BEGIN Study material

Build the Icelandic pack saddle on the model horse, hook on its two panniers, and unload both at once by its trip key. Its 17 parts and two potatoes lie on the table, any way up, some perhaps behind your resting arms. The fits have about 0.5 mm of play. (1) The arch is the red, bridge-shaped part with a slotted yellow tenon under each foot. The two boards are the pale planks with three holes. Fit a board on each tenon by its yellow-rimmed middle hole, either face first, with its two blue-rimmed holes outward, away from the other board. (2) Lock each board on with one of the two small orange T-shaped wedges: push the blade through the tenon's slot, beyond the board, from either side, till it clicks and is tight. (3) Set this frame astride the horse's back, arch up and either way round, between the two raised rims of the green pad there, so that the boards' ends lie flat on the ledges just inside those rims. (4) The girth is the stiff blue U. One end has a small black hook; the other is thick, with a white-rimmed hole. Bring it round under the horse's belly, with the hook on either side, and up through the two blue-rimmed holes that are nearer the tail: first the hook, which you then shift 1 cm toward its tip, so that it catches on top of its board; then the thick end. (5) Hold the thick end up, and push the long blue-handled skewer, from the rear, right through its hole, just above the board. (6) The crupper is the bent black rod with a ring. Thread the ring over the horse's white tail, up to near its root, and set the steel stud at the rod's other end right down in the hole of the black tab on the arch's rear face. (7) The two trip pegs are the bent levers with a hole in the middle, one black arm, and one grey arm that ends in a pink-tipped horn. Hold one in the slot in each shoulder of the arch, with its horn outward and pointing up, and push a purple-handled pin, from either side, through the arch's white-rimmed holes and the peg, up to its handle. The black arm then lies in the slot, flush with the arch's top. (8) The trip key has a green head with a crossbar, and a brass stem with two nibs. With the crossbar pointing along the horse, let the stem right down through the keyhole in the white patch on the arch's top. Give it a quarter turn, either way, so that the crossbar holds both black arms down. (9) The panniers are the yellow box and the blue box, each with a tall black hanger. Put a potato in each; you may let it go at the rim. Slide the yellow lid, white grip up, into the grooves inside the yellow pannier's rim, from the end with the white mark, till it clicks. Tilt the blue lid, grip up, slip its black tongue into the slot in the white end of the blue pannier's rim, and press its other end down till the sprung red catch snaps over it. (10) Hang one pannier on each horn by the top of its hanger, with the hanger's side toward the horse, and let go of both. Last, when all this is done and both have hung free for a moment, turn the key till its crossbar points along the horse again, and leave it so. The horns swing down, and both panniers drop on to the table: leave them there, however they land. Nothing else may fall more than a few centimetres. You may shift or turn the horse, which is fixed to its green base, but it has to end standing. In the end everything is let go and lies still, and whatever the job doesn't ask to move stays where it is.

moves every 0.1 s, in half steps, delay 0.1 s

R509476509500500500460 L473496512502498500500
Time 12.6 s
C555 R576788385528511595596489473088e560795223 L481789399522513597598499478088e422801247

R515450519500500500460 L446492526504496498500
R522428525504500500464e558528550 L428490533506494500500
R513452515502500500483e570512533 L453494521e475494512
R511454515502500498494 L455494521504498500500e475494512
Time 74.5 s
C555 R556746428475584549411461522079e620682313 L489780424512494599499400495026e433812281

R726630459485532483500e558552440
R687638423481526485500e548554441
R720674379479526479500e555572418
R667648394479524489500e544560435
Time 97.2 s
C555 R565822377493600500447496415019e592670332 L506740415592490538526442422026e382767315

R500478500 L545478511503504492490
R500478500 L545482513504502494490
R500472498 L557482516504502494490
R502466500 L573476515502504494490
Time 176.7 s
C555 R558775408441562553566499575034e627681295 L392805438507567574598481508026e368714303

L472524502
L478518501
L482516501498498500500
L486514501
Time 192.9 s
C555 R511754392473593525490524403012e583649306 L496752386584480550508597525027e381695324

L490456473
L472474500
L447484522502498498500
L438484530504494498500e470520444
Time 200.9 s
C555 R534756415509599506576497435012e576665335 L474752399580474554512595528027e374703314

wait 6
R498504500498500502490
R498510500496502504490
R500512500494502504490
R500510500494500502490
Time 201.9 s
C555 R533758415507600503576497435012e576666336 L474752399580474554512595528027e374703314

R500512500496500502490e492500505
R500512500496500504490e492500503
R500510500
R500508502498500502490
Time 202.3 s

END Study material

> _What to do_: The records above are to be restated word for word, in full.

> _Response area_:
Build the Icelandic pack saddle on the model horse, hook on its two panniers, and unload both at once by its trip key. Its 17 parts and two potatoes lie on the table, any way up, some perhaps behind your resting arms. The fits have about 0.5 mm of play. (1) The arch is the red, bridge-shaped part with a slotted yellow tenon under each foot. The two boards are the pale planks with three holes. Fit a board on each tenon by its yellow-rimmed middle hole, either face first, with its two blue-rimmed holes outward, away from the other board. (2) Lock each board on with one of the two small orange T-shaped wedges: push the blade through the tenon's slot, beyond the board, from either side, till it clicks and is tight. (3) Set this frame astride the horse's back, arch up and either way round, between the two raised rims of the green pad there, so that the boards' ends lie flat on the ledges just inside those rims. (4) The girth is the stiff blue U. One end has a small black hook; the other is thick, with a white-rimmed hole. Bring it round under the horse's belly, with the hook on either side, and up through the two blue-rimmed holes that are nearer the tail: first the hook, which you then shift 1 cm toward its tip, so that it catches on top of its board; then the thick end. (5) Hold the thick end up, and push the long blue-handled skewer, from the rear, right through its hole, just above the board. (6) The crupper is the bent black rod with a ring. Thread the ring over the horse's white tail, up to near its root, and set the steel stud at the rod's other end right down in the hole of the black tab on the arch's rear face. (7) The two trip pegs are the bent levers with a hole in the middle, one black arm, and one grey arm that ends in a pink-tipped horn. Hold one in the slot in each shoulder of the arch, with its horn outward and pointing up, and push a purple-handled pin, from either side, through the arch's white-rimmed holes and the peg, up to its handle. The black arm then lies in the slot, flush with the arch's top. (8) The trip key has a green head with a crossbar, and a brass stem with two nibs. With the crossbar pointing along the horse, let the stem right down through the keyhole in the white patch on the arch's top. Give it a quarter turn, either way, so that the crossbar holds both black arms down. (9) The panniers are the yellow box and the blue box, each with a tall black hanger. Put a potato in each; you may let it go at the rim. Slide the yellow lid, white grip up, into the grooves inside the yellow pannier's rim, from the end with the white mark, till it clicks. Tilt the blue lid, grip up, slip its black tongue into the slot in the white end of the blue pannier's rim, and press its other end down till the sprung red catch snaps over it. (10) Hang one pannier on each horn by the top of its hanger, with the hanger's side toward the horse, and let go of both. Last, when all this is done and both have hung free for a moment, turn the key till its crossbar points along the horse again, and leave it so. The horns swing down, and both panniers drop on to the table: leave them there, however they land. Nothing else may fall more than a few centimetres. You may shift or turn the horse, which is fixed to its green base, but it has to end standing. In the end everything is let go and lies still, and whatever the job doesn't ask to move stays where it is.

moves every 0.1 s, in half steps, delay 0.1 s

R509476509500500500460 L473496512502498500500
Time 12.6 s
C555 R576788385528511595596489473088e560795223 L481789399522513597598499478088e422801247

R515450519500500500460 L446492526504496498500
R522428525504500500464e558528550 L428490533506494500500
R513452515502500500483e570512533 L453494521e475494512
R511454515502500498494 L455494521504498500500e475494512
Time 74.5 s
C555 R556746428475584549411461522079e620682313 L489780424512494599499400495026e433812281

R726630459485532483500e558552440
R687638423481526485500e548554441
R720674379479526479500e555572418
R667648394479524489500e544560435
Time 97.2 s
C555 R565822377493600500447496415019e592670332 L506740415592490538526442422026e382767315

R500478500 L545478511503504492490
R500478500 L545482513504502494490
R500472498 L557482516504502494490
R502466500 L573476515502504494490
Time 176.7 s
C555 R558775408441562553566499575034e627681295 L392805438507567574598481508026e368714303

L472524502
L478518501
L482516501498498500500
L486514501
Time 192.9 s
C555 R511754392473593525490524403012e583649306 L496752386584480550508597525027e381695324

L490456473
L472474500
L447484522502498498500
L438484530504494498500e470520444
Time 200.9 s
C555 R534756415509599506576497435012e576665335 L474752399580474554512595528027e374703314

wait 6
R498504500498500502490
R498510500496502504490
R500512500494502504490
R500510500494500502490
Time 201.9 s
C555 R533758415507600503576497435012e576666336 L474752399580474554512595528027e374703314

R500512500496500502490e492500505
R500512500496500504490e492500503
R500510500
R500508502498500502490
Time 202.3 s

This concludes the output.